[spark] branch master updated: [SPARK-32799][R][SQL] Add allowMissingColumns to SparkR unionByName

gurwls223 Sun, 20 Sep 2020 17:45:59 -0700

This is an automated email from the ASF dual-hosted git repository.

gurwls223 pushed a commit to branch master
in repository https://gitbox.apache.org/repos/asf/spark.git



The following commit(s) were added to refs/heads/master by this push:
     new 7fb9f68  [SPARK-32799][R][SQL] Add allowMissingColumns to SparkR 
unionByName
7fb9f68 is described below

commit 7fb9f6884f5e085e97b60fe45055247c2d17245c
Author: zero323 <[email protected]>
AuthorDate: Mon Sep 21 09:39:34 2020 +0900

    [SPARK-32799][R][SQL] Add allowMissingColumns to SparkR unionByName
    
    ### What changes were proposed in this pull request?
    
    Add optional `allowMissingColumns` argument to SparkR `unionByName`.
    
    ### Why are the changes needed?
    
    Feature parity.
    
    ### Does this PR introduce _any_ user-facing change?
    
    `unionByName` supports `allowMissingColumns`.
    
    ### How was this patch tested?
    
    Existing unit tests.
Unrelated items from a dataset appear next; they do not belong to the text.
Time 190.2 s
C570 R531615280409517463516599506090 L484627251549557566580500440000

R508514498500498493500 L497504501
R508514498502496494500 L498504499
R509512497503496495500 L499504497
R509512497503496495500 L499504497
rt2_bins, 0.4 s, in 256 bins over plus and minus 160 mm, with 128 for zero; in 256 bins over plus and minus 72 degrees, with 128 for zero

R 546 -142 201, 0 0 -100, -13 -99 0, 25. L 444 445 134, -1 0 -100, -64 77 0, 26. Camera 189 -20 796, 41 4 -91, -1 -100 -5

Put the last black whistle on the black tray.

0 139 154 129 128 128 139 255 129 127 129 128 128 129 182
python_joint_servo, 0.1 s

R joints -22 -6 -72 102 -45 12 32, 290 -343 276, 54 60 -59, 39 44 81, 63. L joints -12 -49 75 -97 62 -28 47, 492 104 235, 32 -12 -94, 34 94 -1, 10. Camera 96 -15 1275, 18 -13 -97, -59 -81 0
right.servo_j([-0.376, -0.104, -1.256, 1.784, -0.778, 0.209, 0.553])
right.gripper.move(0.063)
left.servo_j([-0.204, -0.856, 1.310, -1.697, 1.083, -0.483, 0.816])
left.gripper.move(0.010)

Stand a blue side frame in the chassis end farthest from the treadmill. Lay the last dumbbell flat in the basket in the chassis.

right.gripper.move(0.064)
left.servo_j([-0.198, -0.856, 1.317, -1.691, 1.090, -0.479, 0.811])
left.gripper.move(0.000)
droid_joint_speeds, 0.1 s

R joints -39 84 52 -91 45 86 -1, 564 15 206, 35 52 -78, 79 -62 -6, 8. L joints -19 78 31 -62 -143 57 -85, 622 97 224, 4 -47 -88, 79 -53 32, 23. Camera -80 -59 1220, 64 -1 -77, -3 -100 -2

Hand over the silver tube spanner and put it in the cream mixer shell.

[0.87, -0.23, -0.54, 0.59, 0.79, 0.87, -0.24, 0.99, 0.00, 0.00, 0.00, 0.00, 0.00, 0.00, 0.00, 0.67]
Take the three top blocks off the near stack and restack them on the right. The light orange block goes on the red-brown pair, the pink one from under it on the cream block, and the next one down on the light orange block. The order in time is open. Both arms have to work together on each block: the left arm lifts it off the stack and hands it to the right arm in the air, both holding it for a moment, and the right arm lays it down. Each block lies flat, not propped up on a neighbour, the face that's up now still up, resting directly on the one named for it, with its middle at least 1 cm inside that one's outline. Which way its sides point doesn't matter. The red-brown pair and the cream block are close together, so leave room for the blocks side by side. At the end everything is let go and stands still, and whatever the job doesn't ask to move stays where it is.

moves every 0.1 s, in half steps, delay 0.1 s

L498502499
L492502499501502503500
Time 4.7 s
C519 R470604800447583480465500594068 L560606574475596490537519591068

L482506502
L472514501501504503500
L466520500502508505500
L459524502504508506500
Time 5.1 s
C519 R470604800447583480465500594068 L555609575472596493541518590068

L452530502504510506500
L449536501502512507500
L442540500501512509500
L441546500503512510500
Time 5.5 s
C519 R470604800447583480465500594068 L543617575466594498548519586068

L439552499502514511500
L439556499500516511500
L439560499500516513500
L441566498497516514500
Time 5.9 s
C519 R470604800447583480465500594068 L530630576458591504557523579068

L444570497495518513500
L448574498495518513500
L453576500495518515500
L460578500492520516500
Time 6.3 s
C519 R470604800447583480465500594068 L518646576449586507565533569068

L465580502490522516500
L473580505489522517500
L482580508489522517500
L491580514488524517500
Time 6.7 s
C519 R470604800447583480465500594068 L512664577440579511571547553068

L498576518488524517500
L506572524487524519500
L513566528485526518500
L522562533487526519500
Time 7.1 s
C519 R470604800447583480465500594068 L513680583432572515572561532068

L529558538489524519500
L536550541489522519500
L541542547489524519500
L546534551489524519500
New unit tests targeting this feature.
    
    Closes #29813 from zero323/SPARK-32799.
    
    Authored-by: zero323 <[email protected]>
    Signed-off-by: HyukjinKwon <[email protected]>
---
 R/pkg/R/DataFrame.R                                        | 14 ++++++++++++--
 R/pkg/R/generics.R                                         |  2 +-
 R/pkg/tests/fulltests/test_sparkSQL.R                      | 13 +++++++++++++
 python/pyspark/sql/dataframe.py                            |  9 ++++-----
 sql/core/src/main/scala/org/apache/spark/sql/Dataset.scala |  8 ++++----
 5 files changed, 34 insertions(+), 12 deletions(-)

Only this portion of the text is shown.